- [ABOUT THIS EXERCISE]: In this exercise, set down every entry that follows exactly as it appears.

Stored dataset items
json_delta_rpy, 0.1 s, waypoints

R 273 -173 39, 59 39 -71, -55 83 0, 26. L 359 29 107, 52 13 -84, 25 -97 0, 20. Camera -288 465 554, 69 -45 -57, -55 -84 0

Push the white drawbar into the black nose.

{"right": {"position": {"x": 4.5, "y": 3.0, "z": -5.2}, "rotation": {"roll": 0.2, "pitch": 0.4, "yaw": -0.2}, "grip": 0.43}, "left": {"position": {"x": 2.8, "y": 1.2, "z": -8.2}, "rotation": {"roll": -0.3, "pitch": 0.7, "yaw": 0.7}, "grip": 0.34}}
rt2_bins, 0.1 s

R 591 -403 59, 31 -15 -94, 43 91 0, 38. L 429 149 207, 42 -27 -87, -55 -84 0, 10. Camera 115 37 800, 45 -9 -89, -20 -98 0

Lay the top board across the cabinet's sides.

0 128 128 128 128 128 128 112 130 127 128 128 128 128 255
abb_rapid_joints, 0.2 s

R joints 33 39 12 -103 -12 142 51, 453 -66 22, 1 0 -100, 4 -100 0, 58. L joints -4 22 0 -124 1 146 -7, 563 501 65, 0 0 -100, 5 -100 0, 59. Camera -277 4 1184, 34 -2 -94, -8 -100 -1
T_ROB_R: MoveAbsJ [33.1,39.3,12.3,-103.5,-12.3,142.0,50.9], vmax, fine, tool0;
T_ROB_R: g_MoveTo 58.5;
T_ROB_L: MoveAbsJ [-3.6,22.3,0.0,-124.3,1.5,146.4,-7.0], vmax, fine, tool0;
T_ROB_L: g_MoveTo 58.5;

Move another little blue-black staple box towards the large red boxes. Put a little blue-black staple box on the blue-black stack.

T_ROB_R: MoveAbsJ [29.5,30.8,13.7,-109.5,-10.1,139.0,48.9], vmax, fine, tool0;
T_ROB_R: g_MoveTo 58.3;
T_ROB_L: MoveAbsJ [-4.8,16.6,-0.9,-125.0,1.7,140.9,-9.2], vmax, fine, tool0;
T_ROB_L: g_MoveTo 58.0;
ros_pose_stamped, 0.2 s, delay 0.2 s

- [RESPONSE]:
json_delta_rpy, 0.1 s, waypoints

R 273 -173 39, 59 39 -71, -55 83 0, 26. L 359 29 107, 52 13 -84, 25 -97 0, 20. Camera -288 465 554, 69 -45 -57, -55 -84 0

Push the white drawbar into the black nose.

{"right": {"position": {"x": 4.5, "y": 3.0, "z": -5.2}, "rotation": {"roll": 0.2, "pitch": 0.4, "yaw": -0.2}, "grip": 0.43}, "left": {"position": {"x": 2.8, "y": 1.2, "z": -8.2}, "rotation": {"roll": -0.3, "pitch": 0.7, "yaw": 0.7}, "grip": 0.34}}
rt2_bins, 0.1 s

R 591 -403 59, 31 -15 -94, 43 91 0, 38. L 429 149 207, 42 -27 -87, -55 -84 0, 10. Camera 115 37 800, 45 -9 -89, -20 -98 0

Lay the top board across the cabinet's sides.

0 128 128 128 128 128 128 112 130 127 128 128 128 128 255
abb_rapid_joints, 0.2 s

R joints 33 39 12 -103 -12 142 51, 453 -66 22, 1 0 -100, 4 -100 0, 58. L joints -4 22 0 -124 1 146 -7, 563 501 65, 0 0 -100, 5 -100 0, 59. Camera -277 4 1184, 34 -2 -94, -8 -100 -1
T_ROB_R: MoveAbsJ [33.1,39.3,12.3,-103.5,-12.3,142.0,50.9], vmax, fine, tool0;
T_ROB_R: g_MoveTo 58.5;
T_ROB_L: MoveAbsJ [-3.6,22.3,0.0,-124.3,1.5,146.4,-7.0], vmax, fine, tool0;
T_ROB_L: g_MoveTo 58.5;

Move another little blue-black staple box towards the large red boxes. Put a little blue-black staple box on the blue-black stack.

T_ROB_R: MoveAbsJ [29.5,30.8,13.7,-109.5,-10.1,139.0,48.9], vmax, fine, tool0;
T_ROB_R: g_MoveTo 58.3;
T_ROB_L: MoveAbsJ [-4.8,16.6,-0.9,-125.0,1.7,140.9,-9.2], vmax, fine, tool0;
T_ROB_L: g_MoveTo 58.0;
ros_pose_stamped, 0.2 s, delay 0.2 s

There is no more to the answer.